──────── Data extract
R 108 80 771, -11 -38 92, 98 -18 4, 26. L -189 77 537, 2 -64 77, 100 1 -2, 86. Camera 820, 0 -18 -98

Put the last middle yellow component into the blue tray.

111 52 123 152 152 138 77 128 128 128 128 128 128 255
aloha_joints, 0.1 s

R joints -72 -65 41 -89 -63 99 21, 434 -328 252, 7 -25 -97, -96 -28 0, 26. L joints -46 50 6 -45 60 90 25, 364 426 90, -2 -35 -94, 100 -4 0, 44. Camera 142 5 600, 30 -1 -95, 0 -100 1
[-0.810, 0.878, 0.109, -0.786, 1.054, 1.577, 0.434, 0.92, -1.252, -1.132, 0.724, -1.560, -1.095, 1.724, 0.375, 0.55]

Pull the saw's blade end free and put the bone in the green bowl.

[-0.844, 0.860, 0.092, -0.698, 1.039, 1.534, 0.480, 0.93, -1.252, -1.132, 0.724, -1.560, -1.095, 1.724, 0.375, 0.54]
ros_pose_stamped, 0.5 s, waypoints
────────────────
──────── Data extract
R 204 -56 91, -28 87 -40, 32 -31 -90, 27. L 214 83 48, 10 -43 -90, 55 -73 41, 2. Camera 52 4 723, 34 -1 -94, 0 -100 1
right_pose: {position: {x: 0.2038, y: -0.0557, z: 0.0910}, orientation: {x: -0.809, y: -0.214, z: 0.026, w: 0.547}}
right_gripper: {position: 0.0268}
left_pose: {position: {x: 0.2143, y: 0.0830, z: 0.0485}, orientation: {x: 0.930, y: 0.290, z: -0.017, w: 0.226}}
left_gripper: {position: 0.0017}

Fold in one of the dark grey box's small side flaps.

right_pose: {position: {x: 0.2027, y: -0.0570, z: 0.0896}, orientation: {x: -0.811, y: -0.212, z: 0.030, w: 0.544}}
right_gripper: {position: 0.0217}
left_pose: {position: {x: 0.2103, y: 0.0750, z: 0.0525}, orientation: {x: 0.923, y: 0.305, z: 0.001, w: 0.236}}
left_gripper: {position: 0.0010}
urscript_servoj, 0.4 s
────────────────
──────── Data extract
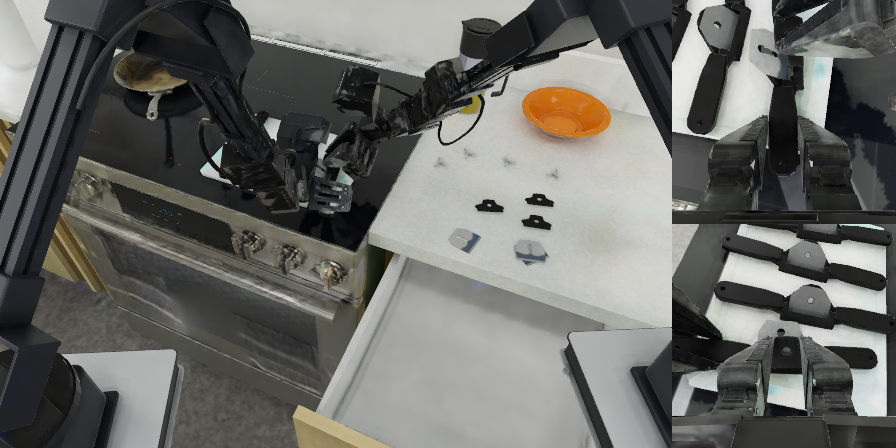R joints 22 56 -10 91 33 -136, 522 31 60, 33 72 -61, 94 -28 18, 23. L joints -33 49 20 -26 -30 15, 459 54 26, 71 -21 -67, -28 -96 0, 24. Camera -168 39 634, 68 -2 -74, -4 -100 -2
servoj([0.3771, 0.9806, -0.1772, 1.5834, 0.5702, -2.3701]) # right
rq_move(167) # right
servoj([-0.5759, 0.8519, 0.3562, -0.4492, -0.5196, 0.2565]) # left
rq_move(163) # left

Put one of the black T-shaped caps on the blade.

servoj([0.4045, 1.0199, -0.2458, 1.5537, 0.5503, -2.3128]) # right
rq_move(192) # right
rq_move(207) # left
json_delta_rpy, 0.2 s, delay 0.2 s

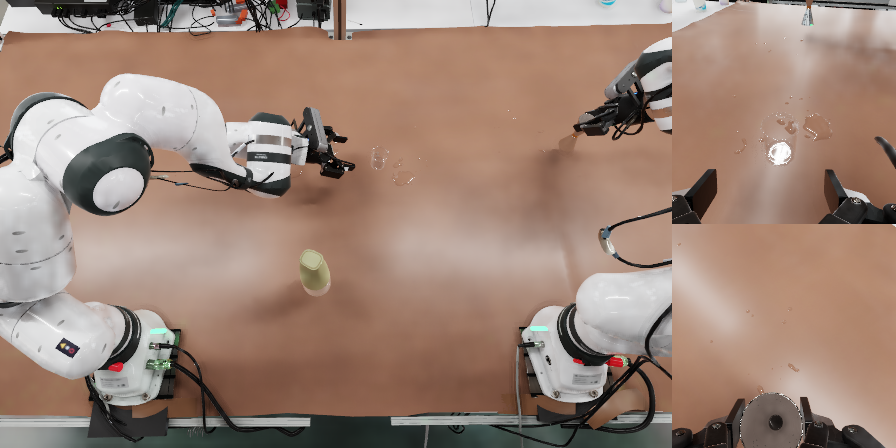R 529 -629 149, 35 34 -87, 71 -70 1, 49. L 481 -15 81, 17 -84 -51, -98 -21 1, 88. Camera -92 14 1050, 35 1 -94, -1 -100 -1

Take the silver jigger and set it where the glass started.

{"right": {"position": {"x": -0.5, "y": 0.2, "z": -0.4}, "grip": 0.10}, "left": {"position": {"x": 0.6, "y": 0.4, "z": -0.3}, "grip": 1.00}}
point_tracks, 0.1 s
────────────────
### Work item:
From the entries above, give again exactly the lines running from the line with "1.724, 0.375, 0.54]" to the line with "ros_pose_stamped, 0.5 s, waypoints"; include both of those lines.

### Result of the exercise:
[-0.844, 0.860, 0.092, -0.698, 1.039, 1.534, 0.480, 0.93, -1.252, -1.132, 0.724, -1.560, -1.095, 1.724, 0.375, 0.54]
ros_pose_stamped, 0.5 s, waypoints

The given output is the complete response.